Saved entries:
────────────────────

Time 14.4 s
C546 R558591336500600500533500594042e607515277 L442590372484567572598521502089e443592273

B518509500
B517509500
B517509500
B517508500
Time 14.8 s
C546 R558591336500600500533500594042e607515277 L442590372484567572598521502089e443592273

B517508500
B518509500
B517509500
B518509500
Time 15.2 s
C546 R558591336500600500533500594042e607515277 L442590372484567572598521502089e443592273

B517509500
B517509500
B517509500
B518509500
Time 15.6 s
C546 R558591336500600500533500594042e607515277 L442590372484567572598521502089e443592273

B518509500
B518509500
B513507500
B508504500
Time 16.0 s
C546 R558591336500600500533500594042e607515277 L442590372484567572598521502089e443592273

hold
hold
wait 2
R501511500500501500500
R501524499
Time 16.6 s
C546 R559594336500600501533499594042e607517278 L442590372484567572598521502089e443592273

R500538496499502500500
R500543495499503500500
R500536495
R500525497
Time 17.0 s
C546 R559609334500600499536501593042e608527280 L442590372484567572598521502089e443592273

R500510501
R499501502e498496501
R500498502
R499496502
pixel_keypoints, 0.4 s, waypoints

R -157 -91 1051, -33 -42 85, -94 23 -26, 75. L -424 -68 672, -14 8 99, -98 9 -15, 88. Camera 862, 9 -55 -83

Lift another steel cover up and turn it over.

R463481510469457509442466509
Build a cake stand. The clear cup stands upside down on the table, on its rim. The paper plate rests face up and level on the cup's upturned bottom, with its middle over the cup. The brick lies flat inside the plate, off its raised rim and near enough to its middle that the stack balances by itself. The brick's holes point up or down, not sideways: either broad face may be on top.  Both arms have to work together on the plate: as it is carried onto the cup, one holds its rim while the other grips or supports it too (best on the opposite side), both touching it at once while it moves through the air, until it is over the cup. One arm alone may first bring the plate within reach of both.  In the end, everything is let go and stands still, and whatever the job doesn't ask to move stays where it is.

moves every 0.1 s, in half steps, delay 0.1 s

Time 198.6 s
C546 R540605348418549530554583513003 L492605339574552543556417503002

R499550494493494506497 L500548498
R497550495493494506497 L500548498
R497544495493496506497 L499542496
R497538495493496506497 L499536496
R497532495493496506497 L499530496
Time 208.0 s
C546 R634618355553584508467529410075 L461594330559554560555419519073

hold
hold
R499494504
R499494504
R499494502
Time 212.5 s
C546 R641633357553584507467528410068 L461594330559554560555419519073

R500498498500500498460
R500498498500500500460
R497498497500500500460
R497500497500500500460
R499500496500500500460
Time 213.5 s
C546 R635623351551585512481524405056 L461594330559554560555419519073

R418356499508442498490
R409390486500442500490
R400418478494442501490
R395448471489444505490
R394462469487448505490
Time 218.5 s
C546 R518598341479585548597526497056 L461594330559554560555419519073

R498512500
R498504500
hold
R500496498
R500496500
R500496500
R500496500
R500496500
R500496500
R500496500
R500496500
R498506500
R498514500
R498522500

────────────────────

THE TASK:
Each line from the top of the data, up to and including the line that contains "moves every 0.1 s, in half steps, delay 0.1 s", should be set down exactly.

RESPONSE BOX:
Time 14.4 s
C546 R558591336500600500533500594042e607515277 L442590372484567572598521502089e443592273

B518509500
B517509500
B517509500
B517508500
Time 14.8 s
C546 R558591336500600500533500594042e607515277 L442590372484567572598521502089e443592273

B517508500
B518509500
B517509500
B518509500
Time 15.2 s
C546 R558591336500600500533500594042e607515277 L442590372484567572598521502089e443592273

B517509500
B517509500
B517509500
B518509500
Time 15.6 s
C546 R558591336500600500533500594042e607515277 L442590372484567572598521502089e443592273

B518509500
B518509500
B513507500
B508504500
Time 16.0 s
C546 R558591336500600500533500594042e607515277 L442590372484567572598521502089e443592273

hold
hold
wait 2
R501511500500501500500
R501524499
Time 16.6 s
C546 R559594336500600501533499594042e607517278 L442590372484567572598521502089e443592273

R500538496499502500500
R500543495499503500500
R500536495
R500525497
Time 17.0 s
C546 R559609334500600499536501593042e608527280 L442590372484567572598521502089e443592273

R500510501
R499501502e498496501
R500498502
R499496502
pixel_keypoints, 0.4 s, waypoints

R -157 -91 1051, -33 -42 85, -94 23 -26, 75. L -424 -68 672, -14 8 99, -98 9 -15, 88. Camera 862, 9 -55 -83

Lift another steel cover up and turn it over.

R463481510469457509442466509
Build a cake stand. The clear cup stands upside down on the table, on its rim. The paper plate rests face up and level on the cup's upturned bottom, with its middle over the cup. The brick lies flat inside the plate, off its raised rim and near enough to its middle that the stack balances by itself. The brick's holes point up or down, not sideways: either broad face may be on top.  Both arms have to work together on the plate: as it is carried onto the cup, one holds its rim while the other grips or supports it too (best on the opposite side), both touching it at once while it moves through the air, until it is over the cup. One arm alone may first bring the plate within reach of both.  In the end, everything is let go and stands still, and whatever the job doesn't ask to move stays where it is.

moves every 0.1 s, in half steps, delay 0.1 s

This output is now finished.